In article <26a858b9@ralf> Ralf.Brown@B.GP.CS.CMU.EDU writes:
>In article <1990Jul20.230335.22816@ddsw1.MCS.COM>, andyross@ddsw1.MCS.COM (Andrew Rossmann) wrote:
>}  For the 286, it tries the SMSW DX instruction (whatever that does.)
>}  The code come from a program by Robert Collins, and I just made a few
>}changes to fit INFOPLUS (and fix the 386 problem!)
>
>Unfortunately, your program will fail miserably on my system (and about a
>million others), because I am running QEMM-386.  QEMM runs in protected mode
>with DOS in virtual-86 mode.  Any invalid opcode exception that your
>program generated invokes the QEMM exception handler, NOT YOURS.  And the
>QEMM exception handler gives the choice of terminating or rebooting.  I
>expect similar behavior from 386^Max, CEMM, AllCharge386, MICEMM, ....

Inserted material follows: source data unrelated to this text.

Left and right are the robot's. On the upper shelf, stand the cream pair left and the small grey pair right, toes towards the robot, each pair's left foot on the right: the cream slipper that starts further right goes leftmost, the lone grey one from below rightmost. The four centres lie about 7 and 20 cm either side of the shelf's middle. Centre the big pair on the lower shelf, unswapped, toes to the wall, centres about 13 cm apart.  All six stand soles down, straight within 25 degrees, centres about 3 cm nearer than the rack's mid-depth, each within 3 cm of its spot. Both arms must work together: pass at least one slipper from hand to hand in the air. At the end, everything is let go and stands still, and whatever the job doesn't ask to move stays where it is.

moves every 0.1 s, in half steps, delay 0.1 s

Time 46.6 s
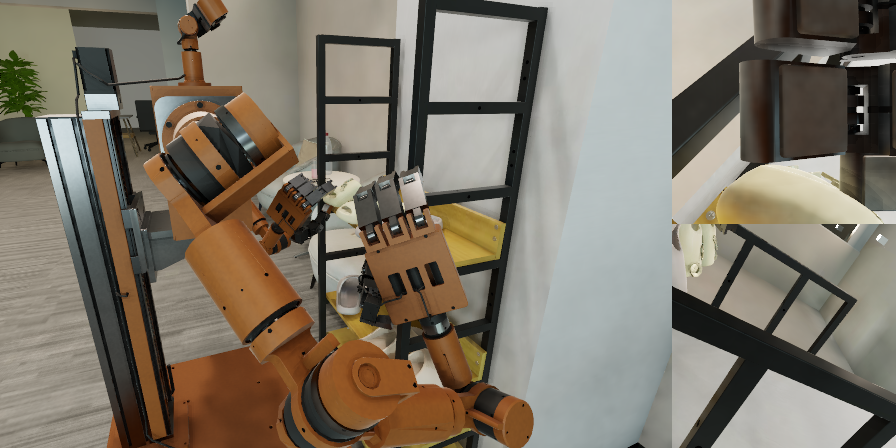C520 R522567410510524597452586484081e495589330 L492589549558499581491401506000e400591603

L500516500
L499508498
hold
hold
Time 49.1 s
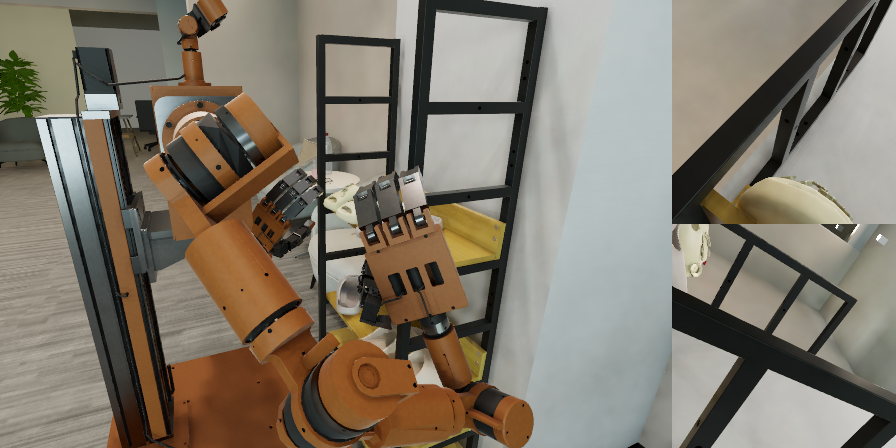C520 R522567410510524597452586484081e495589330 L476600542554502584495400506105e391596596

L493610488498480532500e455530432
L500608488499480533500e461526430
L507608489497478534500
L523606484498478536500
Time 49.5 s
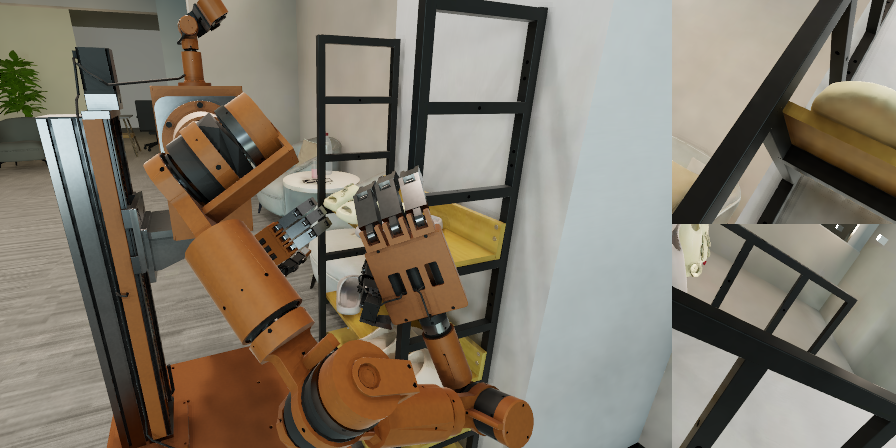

   The SMSW instruction will fail if executed on less than a 286, so it
is a safe test even in the presence of QEMM.  As a bonus, the low-order bit
of the MSW (machine status word) is the protected-mode flag.  The only way
it can be set under DOS is if a 386 is running in virtual-86 mode.  So, if
the bit is set, you are on a 386.  If it isn't, you are either on a 286 or
386 in real mode, and it is safe to try a 386 instruction and trap the
interrupt.

 -David Hinds
  dhinds@popserver.stanford.edu